Toegankelijkheid moet de norm worden, ontoegankelijkheid wordt de uitzondering. Met dit amendement werd het VN-verdrag inzake rechten personen met een beperking onlangs besproken in de Tweede Kamer. Gerard de Nooij ondervindt aan den lijve dat ontoegankelijkheid nu nog de norm is. Hij kwam in actie met het platform Ongehinderd.
‘Je beseft pas hoeveel obstakels er zijn als je zelf een beperking krijgt.’ Gerard de Nooij studeerde nog toen hij een motorongeluk kreeg. ‘Met als gevolg een dwarslaesie. Ik was 23 en ik leefde echt een studentenleven: liep colleges, woonde in een studentenhuis, deed aan sport, ging met vrienden uit naar de film, het café enzovoort. Na de revalidatie dacht ik dat leven weer op te kunnen pakken, nu als rolstoeler. Maar het tegendeel bleek aan de hand: niets was meer vanzelfsprekend. Ik kwam bijna nergens gewoon binnen. Overal waren barrières en drempels. Overal had ik hulp nodig, als ik al binnen kon komen. Door je vrienden de kroeg uitgedragen worden is één ding, maar nu moest ik er ook ingedragen worden.’

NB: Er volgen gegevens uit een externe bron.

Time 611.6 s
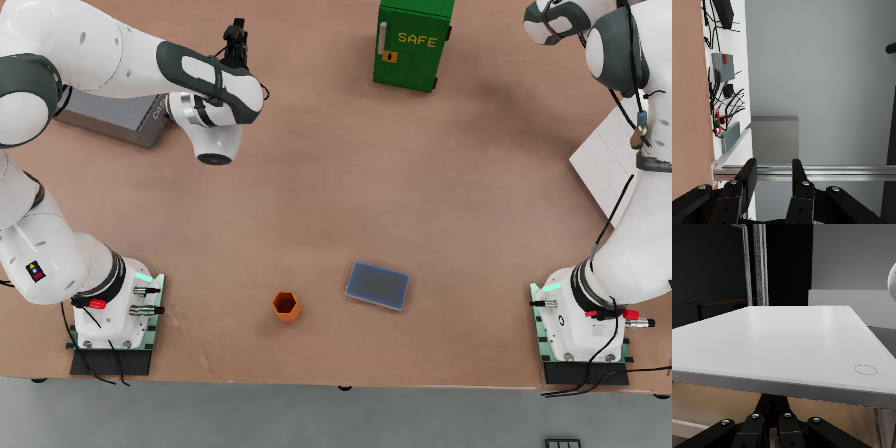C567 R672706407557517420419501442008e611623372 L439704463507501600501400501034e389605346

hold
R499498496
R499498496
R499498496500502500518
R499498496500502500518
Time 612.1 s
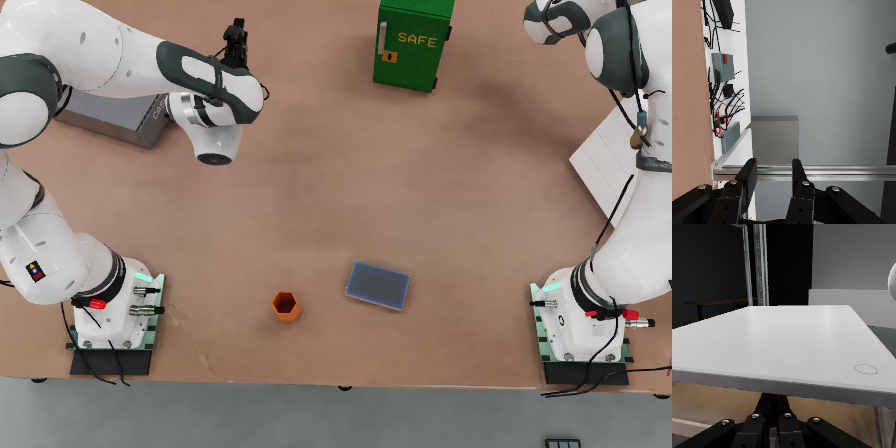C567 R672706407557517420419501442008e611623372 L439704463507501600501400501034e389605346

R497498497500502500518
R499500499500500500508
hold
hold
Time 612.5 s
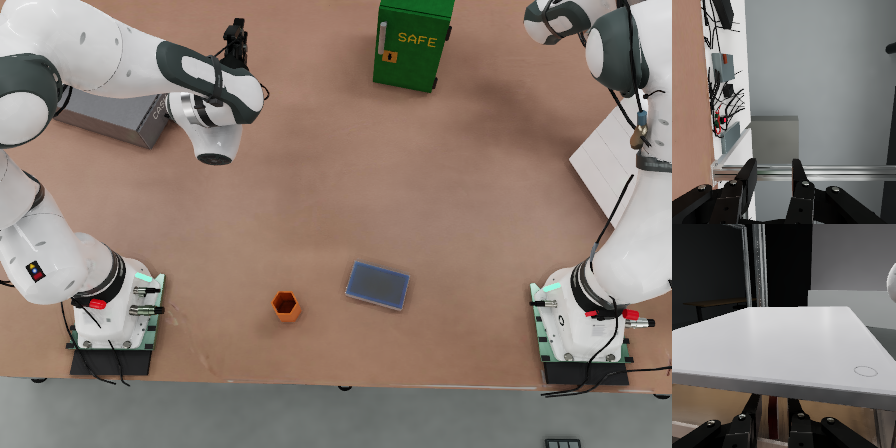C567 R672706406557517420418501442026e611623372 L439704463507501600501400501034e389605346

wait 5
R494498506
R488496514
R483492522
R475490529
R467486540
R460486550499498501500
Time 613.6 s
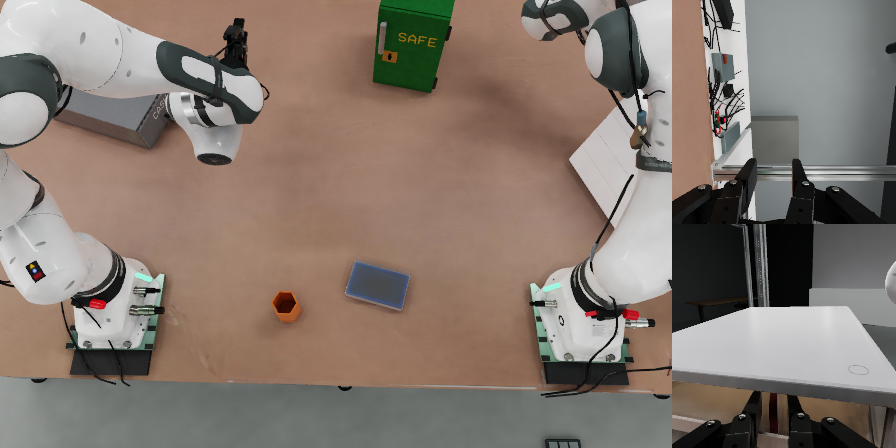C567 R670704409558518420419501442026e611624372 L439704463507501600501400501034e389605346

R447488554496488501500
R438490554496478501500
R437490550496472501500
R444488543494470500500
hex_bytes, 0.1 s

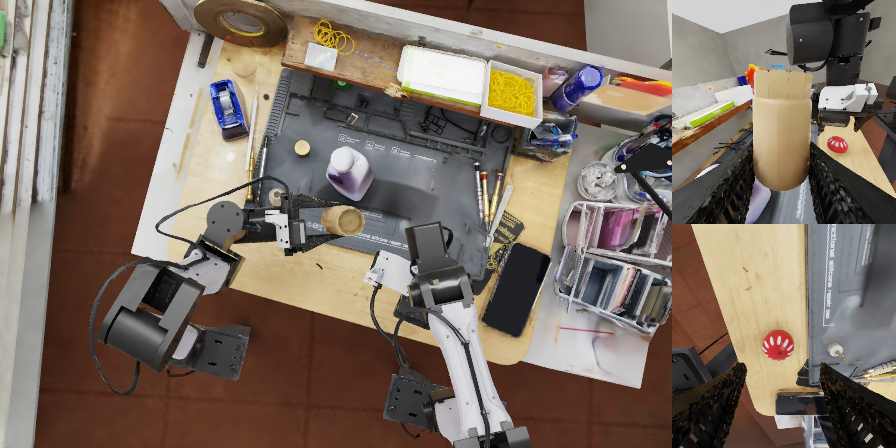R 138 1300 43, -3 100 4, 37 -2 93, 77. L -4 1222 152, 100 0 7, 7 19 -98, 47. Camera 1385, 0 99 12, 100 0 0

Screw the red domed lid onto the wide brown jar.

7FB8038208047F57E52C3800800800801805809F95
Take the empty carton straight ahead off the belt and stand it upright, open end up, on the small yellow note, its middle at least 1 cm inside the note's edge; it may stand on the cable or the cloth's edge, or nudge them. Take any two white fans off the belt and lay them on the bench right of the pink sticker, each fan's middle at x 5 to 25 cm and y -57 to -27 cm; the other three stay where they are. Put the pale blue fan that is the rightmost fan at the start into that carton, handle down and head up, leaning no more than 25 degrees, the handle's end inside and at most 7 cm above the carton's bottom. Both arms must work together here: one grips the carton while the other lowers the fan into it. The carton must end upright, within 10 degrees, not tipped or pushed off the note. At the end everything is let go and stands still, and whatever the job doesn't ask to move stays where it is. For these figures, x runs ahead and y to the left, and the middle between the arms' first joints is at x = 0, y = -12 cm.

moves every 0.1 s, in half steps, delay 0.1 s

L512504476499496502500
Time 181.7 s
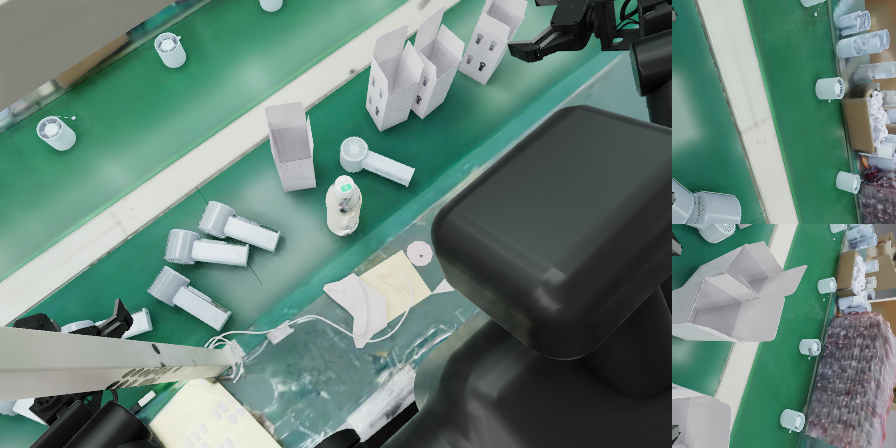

De Nooij vertelt dat hij daardoor eerst terecht kwam in een gevoel van frustratie en daarna verlangen. ‘Verlangen naar mijn oude, onbezorgde leventje. De wereld lag voor ons open. En frustratie omdat alles mij nu drie keer zoveel moeite kostte.’ Met dat gevoel moest hij iets. ‘Ik realiseerde me dat vele anderen in dezelfde situatie zitten. En dat zij ook telkens obstakels tegenkomen waardoor meedoen in de samenleving veel minder vanzelfsprekend is. Terwijl iedereen tenslotte het maximale uit het leven wil halen, beperking of niet. Toen is het idee ontstaan voor het platform Ongehinderd.’